Mailing List Archive

Problem with migration, priority, stickiness
Cluster s/w specs:
Kernel: 2.6.32-431.17.1.el6.x86_64
OS: CentOS 6.5
corosync-1.4.1-17.el6_5.1.x86_64
pacemaker-1.1.10-14.el6_5.3.x86_64
crmsh-2.0+git46-1.1.x86_64


Attached to this email are two text files, one contains the output of 'crm
configure show' (addresses sanitized) and the other contains the output of
'crm_simulate -sL'

Here is the situation, and we've encountered this multiple times now and
I've been unable to solve it:

* A machine in the cluster fails
* There is a spare node, unused, in the cluster available for
assignment
* The resource group that was on the failed machine, instead of
being put onto the spare, unused node is placed on a node where
another resource group is already running
* The displaced resource group then is launched on the spare,
unused node

As an example, this morning the following occurred:

Resource Group NRTMASTER is running on system gpmhac01
Resource Group NRTPNODE1 is running on system gpmhac02
Resource Group NRTPNODE2 is running on system gpmhac05
Resource Group NRTPNODE3 is running on system gpmhac04
Resource Group NRTPNODE4 is running on system gpmhac03

system gpmhac06 is up, available, and unused

system gpmhac04 fails and powers off

Resource Group NRTPNODE3 is moved to system gpmhac05
Resource Group NRTNPODE2 is moved to system gpmhac06


One of the big things that seems to occur here is that while the group
NRTPNODE3 is being launched on gpmhac05, the group NRTPNODE2 is being shut
down simultaneously which is causing race conditions where one start
script is putting a state file in place, while the stop script is erasing
it. This leaves the system in an unuseable state because required files,
parameters, and settings are missing/corrupted.

Secondly, there is simply no reason to kill a perfectly healthy resource
group, that is operating just fine in order to launch a resource group
whose machine has failed when:
1. There's a spare node available
2. The resource groups have equal priority with each other, i.e.
all of the NRTPNODE# resource groups have priority "60"

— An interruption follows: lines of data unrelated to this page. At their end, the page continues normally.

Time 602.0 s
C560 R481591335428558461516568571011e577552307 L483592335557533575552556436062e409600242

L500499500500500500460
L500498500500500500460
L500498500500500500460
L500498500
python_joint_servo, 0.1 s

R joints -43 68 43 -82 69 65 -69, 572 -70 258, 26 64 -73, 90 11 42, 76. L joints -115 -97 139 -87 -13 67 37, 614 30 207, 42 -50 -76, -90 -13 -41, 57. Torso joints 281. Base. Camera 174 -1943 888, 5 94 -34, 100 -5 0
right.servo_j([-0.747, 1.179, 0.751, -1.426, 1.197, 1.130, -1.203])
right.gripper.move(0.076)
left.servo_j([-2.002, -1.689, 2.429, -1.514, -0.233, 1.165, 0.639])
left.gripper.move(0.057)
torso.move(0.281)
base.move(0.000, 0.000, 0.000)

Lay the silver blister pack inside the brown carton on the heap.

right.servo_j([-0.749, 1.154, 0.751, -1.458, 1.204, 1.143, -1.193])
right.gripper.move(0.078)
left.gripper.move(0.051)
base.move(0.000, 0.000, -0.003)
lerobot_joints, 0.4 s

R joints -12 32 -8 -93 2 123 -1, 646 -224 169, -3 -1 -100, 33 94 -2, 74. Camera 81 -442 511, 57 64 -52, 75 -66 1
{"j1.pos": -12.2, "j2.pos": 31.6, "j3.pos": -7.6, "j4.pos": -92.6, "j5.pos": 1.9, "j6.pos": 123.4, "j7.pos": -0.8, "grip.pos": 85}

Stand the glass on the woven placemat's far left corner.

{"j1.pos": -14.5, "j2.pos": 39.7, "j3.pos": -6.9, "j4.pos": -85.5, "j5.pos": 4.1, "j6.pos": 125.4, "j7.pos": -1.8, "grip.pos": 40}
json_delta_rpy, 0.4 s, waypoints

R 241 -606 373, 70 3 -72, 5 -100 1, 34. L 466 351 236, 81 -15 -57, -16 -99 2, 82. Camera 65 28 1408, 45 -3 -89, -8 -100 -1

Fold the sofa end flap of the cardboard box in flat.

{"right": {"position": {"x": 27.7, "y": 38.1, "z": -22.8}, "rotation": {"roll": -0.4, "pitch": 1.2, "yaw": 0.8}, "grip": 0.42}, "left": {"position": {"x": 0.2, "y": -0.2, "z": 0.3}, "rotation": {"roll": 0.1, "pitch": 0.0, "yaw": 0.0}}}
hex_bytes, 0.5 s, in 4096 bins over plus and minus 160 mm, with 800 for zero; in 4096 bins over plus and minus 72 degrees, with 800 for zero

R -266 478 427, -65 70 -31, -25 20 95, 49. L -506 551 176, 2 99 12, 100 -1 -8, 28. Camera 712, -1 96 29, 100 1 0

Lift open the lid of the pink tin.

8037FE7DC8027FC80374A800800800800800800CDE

So I really need some help here in getting this setup so that it behaves
the way we *think* it should be doing based on what we understand of the
Pacemaker architecture. Obviously we're missing something since this
resource group "shuffling" occurs when there's a failed system, despite
having an unused, spare node available for immediate use, and has bitten
us several times. The fact that the race condition between startup and
shutdown is also causing the system that is brought up to be useless is
exacerbating the situation immensely.

Ideally, this is what we want:

1. If a system fails, the resources/resource group running on it
are moved to an unused, available system. No other resource
shuffling occurs amongst system occurs.

2. If a system fails and there is not an unused, available
system to fail over to, then IF the resource group has a higher
priority than another resource group, the group with the lower
priority is shutdown. Only when that shutdown is complete will
the resource group with the higher priority start its startup of
resources.

3. If a system fails and there is not an unused, available
system to fail over to, then IF the resource group has the same
or lower priority to all other resource groups, then it will not
attempt to launch itself on any other node, nor cause any other
resource group to stop or migrate.

4. Unless specifically, and manually, ordered to move OR if the
hardware system fails, a resource group should remain on its
current hardware system. It should never be forced to migrate to
a new system because something of equal or lower priority failed
and migrated to a new system.

5. We do not need resource groups to fail back to original nodes,
when running we want them to stay running on their current system
until/unless a hardware failure occurs and forces them off the
system, or we manually tell them to move.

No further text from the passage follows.